In 1941, Collins joined Roy Stryker’s team of photographers at the U.S. Office of War Information to document home front activities during World War II. She created remarkable visual stories of small town life, ethnic communities, and women war workers. The more than 3,000 images she took in 1942-43 are preserved in the Farm Security Administration / Office of War Information Collection at the Library of Congress Prints and Photographs Division.
After World War II, Collins combined three careers–photographer, editor, and writer. She traveled internationally as a freelance photographer for both the U.S. government and the commercial press. She also participated in social and political causes and was an active feminist who founded the journal Prime Time (1971-76) “for and by older women.” Her study of the role of older women in society resulted in an M.A. degree in American Studies from Antioch College West in 1984, shortly before her death from cancer in 1985 in San Francisco.
Collins’ work and life merit further study.
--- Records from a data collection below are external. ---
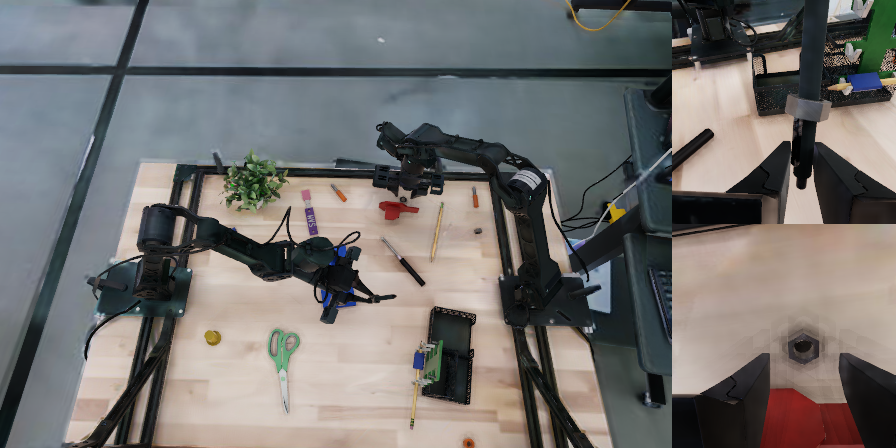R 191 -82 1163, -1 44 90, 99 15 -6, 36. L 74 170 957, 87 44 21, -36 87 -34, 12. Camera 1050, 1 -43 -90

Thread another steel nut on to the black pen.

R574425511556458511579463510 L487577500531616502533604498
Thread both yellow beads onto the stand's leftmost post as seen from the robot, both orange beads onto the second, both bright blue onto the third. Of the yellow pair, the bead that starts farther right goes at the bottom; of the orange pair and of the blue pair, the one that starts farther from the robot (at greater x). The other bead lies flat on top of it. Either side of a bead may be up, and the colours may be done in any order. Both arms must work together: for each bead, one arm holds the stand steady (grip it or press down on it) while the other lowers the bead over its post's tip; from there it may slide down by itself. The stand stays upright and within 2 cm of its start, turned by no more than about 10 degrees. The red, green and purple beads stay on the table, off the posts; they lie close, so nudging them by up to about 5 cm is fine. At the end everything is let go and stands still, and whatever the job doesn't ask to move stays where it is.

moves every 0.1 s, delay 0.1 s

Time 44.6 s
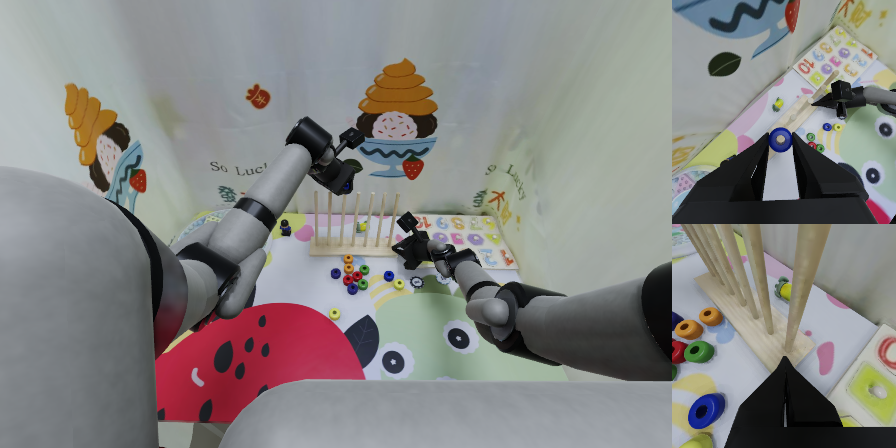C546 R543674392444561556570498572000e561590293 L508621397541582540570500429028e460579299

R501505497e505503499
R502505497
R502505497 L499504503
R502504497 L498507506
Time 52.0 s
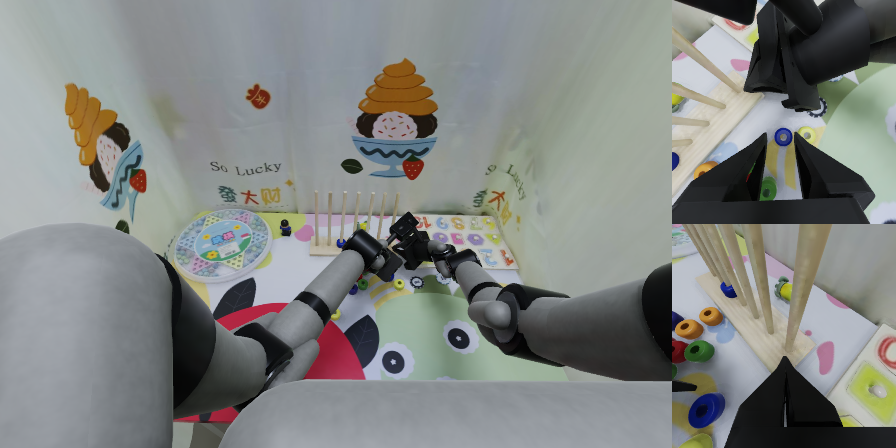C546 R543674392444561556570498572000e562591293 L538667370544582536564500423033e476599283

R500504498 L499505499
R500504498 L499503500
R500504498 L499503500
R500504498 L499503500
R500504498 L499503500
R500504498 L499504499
The upbeat nature of her photographs at the Library of Congress and the success of her writing career contrast strongly with the years of struggle and alienation emphasized in the different versions of her autobiography in her personal papers at the Schlesinger Library, Radcliffe Institute, Harvard University.
Early Life
Marjory Collins was born in New York City on March 15, 1912,3 to the socially prominent Frederick Lewis Collins and Elizabeth Everts Paine. Her father wrote for popular magazines and was also an editor–occupations that Collins would pursue as well. She grew up in Scarsdale, New York, and graduated from the elite Brearley School. Shortly after starting at Sweet Briar College and making her social debut, Collins married Yale student John “Jack” I. H. Baur (1909-1987) in 1933. The couple continued their education at the University of Munich during a year in Europe, before divorcing in 1935.
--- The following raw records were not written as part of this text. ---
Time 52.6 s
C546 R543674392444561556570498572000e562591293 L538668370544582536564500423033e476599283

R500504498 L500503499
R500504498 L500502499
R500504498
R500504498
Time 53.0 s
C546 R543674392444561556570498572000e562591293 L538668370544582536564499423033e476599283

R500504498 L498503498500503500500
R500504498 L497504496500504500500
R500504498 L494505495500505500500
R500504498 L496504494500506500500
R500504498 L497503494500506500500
Determined to reject her patrician roots, Collins moved to Greenwich Village and a Bohemian life style. Between 1935 and 1940, she studied informally with avant-garde photographer Ralph Steiner and attended lectures and exhibitions sponsored by the Photo League. She sold her wedding silver to purchase a camera and became a documentary photographer.4 Major photo agencies soon represented her work, and her name appeared on the masthead of PM magazine, where Ralph Steiner was the photo editor. At the same time, she worked at US Camera, and an August 1941 story about Hoboken, New Jersey, helped her get a job at the New York office of the Foreign Service, US Office of War Information (OWI).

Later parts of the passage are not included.